On the other hand, we experience funny moments, or perhaps I should say, we don’t always react with sadness or depression. For example, yesterday Kate called me from her GYN’s office to say that she was through. We decided to meet at Bruegger’‘s for lunch. Her GYN’s office is on the same street as Bruegger’s. I had worried about Kate’s getting to her doctor’s office since she had not been in a good while. I had offered to lead the way for her. She declined and was able to get there without any problem. After we hung up, I thought I should have asked if she could get to Bruegger’s without any trouble. I didn’t; however, since we go there so regularly and it is on the same street as her doctor’s office. Nevertheless, I did worry a little and thought I might hear from her. I left home to meet her at the restaurant and noticed that she was not there when I arrived. I had a bad feeling but went in a started placing our order. While I was doing so, I got a call from her. She was frustrated. I asked where she was. She told me she was downtown near UT.  That meant that she not only did not simply drive on Taylor to the restaurant but that she had gone the opposite direction from the restaurant.
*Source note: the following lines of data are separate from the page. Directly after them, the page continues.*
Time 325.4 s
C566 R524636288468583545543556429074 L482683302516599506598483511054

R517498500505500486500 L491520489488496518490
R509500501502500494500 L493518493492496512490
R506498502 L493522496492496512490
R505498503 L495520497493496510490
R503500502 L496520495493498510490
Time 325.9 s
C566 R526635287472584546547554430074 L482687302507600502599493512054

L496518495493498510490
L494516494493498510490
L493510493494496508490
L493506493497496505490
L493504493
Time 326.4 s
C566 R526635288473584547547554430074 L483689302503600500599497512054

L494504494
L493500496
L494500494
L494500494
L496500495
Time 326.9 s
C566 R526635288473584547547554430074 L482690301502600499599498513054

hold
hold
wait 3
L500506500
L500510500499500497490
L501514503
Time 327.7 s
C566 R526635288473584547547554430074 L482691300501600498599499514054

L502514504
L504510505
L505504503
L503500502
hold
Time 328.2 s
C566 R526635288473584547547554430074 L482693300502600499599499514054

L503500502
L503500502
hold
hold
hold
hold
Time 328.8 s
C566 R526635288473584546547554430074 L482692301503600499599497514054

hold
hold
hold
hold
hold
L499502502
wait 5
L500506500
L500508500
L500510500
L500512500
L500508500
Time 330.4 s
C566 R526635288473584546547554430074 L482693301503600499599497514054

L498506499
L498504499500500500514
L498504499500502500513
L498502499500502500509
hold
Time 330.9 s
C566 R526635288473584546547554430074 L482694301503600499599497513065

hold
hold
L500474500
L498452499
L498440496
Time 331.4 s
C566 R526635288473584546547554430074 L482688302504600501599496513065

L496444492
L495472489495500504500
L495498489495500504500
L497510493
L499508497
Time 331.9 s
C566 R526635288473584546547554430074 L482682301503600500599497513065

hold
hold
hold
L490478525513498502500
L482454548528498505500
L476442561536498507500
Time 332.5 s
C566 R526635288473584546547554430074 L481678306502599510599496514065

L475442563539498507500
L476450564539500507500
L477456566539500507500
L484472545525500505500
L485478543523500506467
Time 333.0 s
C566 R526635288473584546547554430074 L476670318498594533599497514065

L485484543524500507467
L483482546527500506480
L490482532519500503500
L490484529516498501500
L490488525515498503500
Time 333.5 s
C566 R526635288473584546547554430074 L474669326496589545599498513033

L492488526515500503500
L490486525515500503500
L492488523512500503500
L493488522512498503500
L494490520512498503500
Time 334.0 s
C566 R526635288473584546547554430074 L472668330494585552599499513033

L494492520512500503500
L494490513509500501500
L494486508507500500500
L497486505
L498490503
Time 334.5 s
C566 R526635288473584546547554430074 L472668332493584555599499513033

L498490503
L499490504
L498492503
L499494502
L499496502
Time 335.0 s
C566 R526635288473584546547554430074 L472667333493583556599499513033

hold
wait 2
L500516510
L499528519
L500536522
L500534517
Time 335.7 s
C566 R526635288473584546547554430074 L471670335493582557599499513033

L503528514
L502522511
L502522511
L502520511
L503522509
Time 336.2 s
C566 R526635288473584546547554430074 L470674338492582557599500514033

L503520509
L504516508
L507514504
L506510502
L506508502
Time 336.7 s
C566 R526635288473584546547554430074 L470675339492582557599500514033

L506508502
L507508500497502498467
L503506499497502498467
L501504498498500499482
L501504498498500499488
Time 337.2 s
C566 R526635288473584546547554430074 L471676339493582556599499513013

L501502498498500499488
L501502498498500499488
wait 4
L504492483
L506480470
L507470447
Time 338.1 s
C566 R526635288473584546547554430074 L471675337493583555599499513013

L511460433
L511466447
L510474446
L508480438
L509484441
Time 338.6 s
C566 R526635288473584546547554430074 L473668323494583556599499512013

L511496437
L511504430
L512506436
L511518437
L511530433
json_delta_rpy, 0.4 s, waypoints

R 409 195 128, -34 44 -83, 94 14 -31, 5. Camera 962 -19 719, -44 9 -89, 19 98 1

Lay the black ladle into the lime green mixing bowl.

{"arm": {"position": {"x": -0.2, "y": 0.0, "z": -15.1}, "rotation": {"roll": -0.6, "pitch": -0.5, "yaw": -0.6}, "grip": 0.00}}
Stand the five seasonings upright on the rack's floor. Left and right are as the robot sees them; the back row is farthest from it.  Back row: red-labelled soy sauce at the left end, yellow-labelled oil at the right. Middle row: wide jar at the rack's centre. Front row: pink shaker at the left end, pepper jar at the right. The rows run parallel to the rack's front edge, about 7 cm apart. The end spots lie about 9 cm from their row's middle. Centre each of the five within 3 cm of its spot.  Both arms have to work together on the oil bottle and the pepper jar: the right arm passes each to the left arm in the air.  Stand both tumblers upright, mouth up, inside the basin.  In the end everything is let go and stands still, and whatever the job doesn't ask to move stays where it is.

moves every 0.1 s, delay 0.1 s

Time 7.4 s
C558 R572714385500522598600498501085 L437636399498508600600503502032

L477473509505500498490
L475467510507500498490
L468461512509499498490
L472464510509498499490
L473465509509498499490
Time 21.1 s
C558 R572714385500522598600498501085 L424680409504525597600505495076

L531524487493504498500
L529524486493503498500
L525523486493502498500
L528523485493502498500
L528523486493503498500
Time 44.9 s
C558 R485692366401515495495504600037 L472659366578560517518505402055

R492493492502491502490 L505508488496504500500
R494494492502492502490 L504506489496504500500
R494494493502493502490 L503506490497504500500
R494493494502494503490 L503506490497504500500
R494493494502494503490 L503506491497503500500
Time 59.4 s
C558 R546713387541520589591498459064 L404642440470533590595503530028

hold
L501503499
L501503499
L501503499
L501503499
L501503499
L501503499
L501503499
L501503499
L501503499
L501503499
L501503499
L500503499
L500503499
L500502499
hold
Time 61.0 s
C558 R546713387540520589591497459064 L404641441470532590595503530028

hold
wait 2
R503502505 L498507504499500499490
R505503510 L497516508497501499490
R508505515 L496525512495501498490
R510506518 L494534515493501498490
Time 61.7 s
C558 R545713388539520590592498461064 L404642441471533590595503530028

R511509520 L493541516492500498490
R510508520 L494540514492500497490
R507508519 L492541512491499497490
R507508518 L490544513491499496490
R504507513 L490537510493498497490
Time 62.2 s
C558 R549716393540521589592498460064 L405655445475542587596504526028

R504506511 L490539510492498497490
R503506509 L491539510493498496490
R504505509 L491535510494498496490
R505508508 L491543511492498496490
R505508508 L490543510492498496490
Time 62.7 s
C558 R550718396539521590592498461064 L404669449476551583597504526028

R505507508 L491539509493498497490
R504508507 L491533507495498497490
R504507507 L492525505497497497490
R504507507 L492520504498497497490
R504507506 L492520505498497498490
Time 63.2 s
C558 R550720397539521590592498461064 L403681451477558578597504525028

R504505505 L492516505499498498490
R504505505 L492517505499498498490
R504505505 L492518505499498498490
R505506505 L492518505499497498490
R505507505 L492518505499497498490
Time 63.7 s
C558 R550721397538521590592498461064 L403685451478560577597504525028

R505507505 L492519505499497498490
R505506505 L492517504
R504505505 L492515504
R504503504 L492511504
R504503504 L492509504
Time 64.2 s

Anyway, I guided her over the phone, and she arrived at the restaurant 10 minutes later. When she arrived, she laughed about what she had done. This is not an uncommon reaction when she does something like this. I told her I was glad she could laugh about it. She then told me she had seen Ellen that morning. Ellen asked when we were going to South America. When she gave her answer (which she wouldn’t even tell me), Ellen said, “Oh, that’s right away.” Then she realized she had given the wrong answer. This is a very common occurrence. She has no idea when she has appointments, when or where we are going, etc. She and my dad both forget times and dates within moments of my telling them. They simply don’t register.

My point here is that sometimes we just laugh. I find that is good for both of us. We have enough of the more negative reactions. I am wondering what how we will react as time passes and things become more serious.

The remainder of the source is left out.